One of the most critical areas in research is finding the relationship between two variables, and examining whether there’s any correlation between them.
However, does correlation always mean causation?
Let us first define the two terms.
Correlation refers to any of a broad class of statistical relationships involving dependence.
Familiar examples of dependent phenomena include the correlation between the physical stature of parents and their offspring, and the correlation between the demand of a product and its price.
On the other hand, two events are said to have a causal relationship when the second event occurs as a consequence of the first. That is, there is a cause and effect phenomenon.
For any two correlated events, A and B, the following relationships are possible:
- A causes B;
- B causes A;
- A and B are consequences of a common cause, but do not cause each other;
- There is no connection between A and B; the correlation is coincidental.
And this is where researchers have to be careful. Just because they see that event B follows A, it does not imply that A causes B.
For example, after a survey of accident rates and ice cream consumption in a city, it was found that there was a high statistical correlation between ice cream and drowning. But that does not mean that eating ice cream causes a person to drown.
The above example demonstrates the concept of the lurking variable, that is a variable that has an important effect and yet is not included amongst the predictor variables under consideration.
One way to identify the effects of lurking variables on a data set is to examine what happens to the data over time. This can reveal seasonal trends, such as the ice cream example, that get obscured when the data is lumped together.
Of course, the best course of action for a researcher is to be proactive, question all assumptions and design experiments carefully.
Statistics vs. Logic
In regression, correlation is described through the square of the correlation coefficient or R2. The closer R2 is to one, the better the correlation.
For example, a study compared the total US highway fatality rate to the metric tons of fresh lemons imported from Mexico. The value of R2 came at 0.97.
What we have in this example is an excellent correlation between two variables.
That is, as the amount of imported lemons increases, so do the traffic fatalities.

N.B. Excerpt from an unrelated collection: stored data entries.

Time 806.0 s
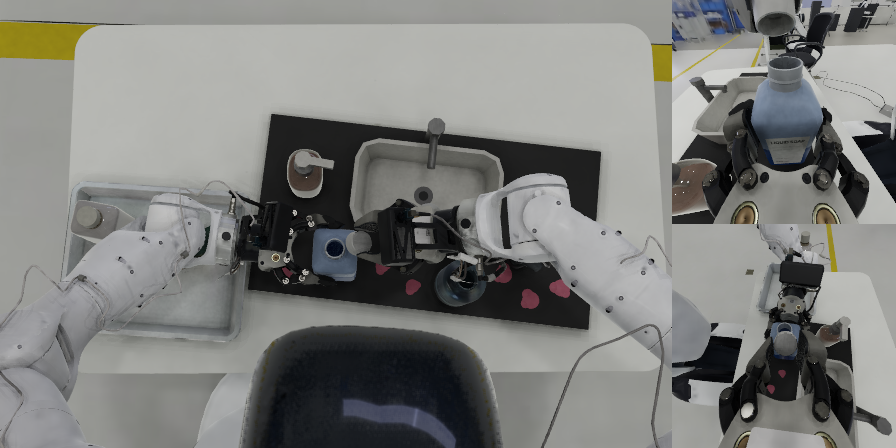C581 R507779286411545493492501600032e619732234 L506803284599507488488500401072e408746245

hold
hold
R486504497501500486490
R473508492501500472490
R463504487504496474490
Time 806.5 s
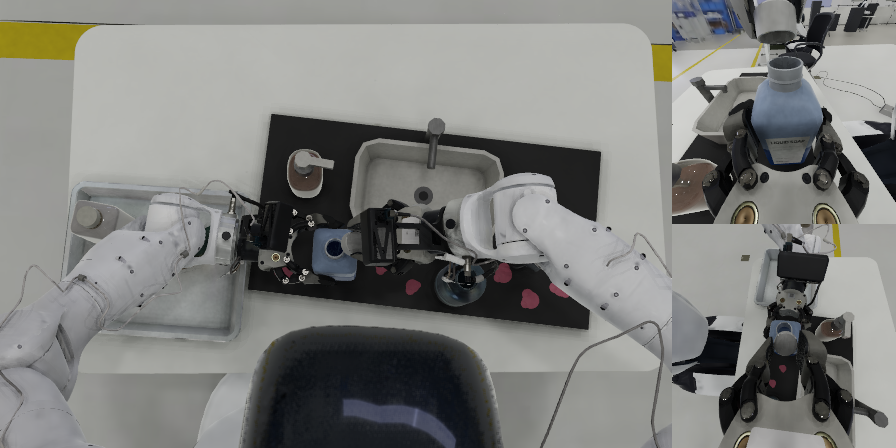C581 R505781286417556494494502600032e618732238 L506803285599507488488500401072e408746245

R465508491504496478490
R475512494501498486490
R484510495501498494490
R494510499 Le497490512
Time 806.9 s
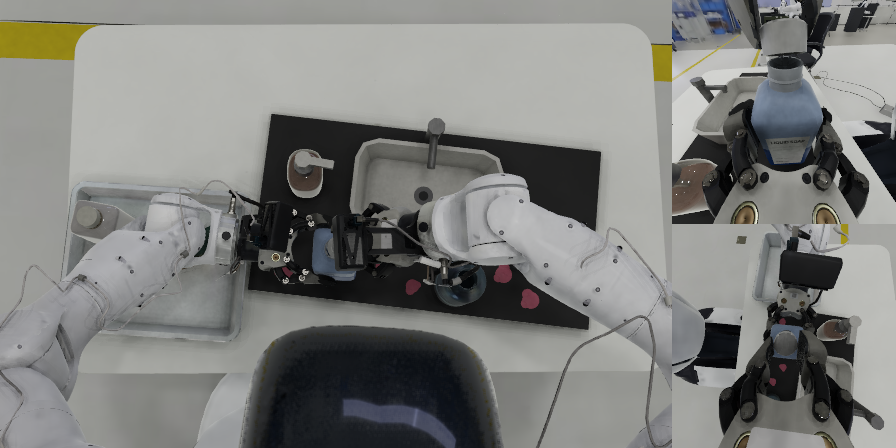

However, it is fairly obvious just from logical thought that there is more than likely no causal relationship between the two. That is, the importing of lemons does not cause traffic fatalities. Conversely, if we stopped importing lemons, we would not expect the number of traffic fatalities to decline.

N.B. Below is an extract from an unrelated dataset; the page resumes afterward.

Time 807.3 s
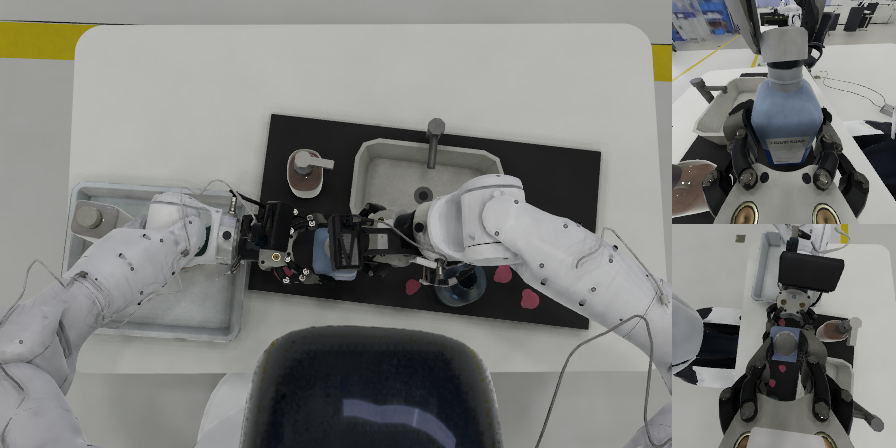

Therefore, whenever there is a conflict between the results of a statistical study and a researcher’s common sense, he should follow his common sense. One should remember that statistics (or any branch of science, for that matter) is just a tool and cannot be a substitute for human thought and insight.
Conversely, if a researcher feels that the statistical results back his hunch, then he should probably dig deeper.

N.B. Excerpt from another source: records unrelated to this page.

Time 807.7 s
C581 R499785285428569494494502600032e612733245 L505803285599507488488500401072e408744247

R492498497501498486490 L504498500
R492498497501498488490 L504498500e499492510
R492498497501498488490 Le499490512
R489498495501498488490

Arguably the most well known and important example of a correlation being clear but causation being in doubt concerned smoking and lung cancer in the 1950s. There had been a sixfold increase in the rate of lung cancer in the preceding two decades. Nobody disputed that there was a correlation between lung cancer and smoking, but to prove that one caused the other would be no mean feat.
There might be a confounder that was responsible for the correlation between smoking and lung cancer. The increased rate could have been the result of better diagnosis, more industrial pollution or more cars on the roads belching noxious fumes. Perhaps people who were more genetically predisposed to want to smoke were also more susceptible to getting cancer?
It took a study involving more than 40,000 doctors in the UK to show conclusively that smoking really does cause cancer.